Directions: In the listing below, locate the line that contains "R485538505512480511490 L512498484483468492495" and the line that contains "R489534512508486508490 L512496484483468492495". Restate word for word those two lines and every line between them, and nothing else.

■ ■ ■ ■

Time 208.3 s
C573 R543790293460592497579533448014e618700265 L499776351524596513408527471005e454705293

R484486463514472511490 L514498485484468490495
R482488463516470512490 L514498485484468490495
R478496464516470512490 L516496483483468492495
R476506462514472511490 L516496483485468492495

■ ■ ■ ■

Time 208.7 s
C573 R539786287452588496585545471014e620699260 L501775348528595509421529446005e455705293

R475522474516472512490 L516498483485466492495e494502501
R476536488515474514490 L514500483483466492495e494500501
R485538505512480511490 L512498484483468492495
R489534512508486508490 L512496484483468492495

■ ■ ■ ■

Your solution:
R485538505512480511490 L512498484483468492495
R489534512508486508490 L512496484483468492495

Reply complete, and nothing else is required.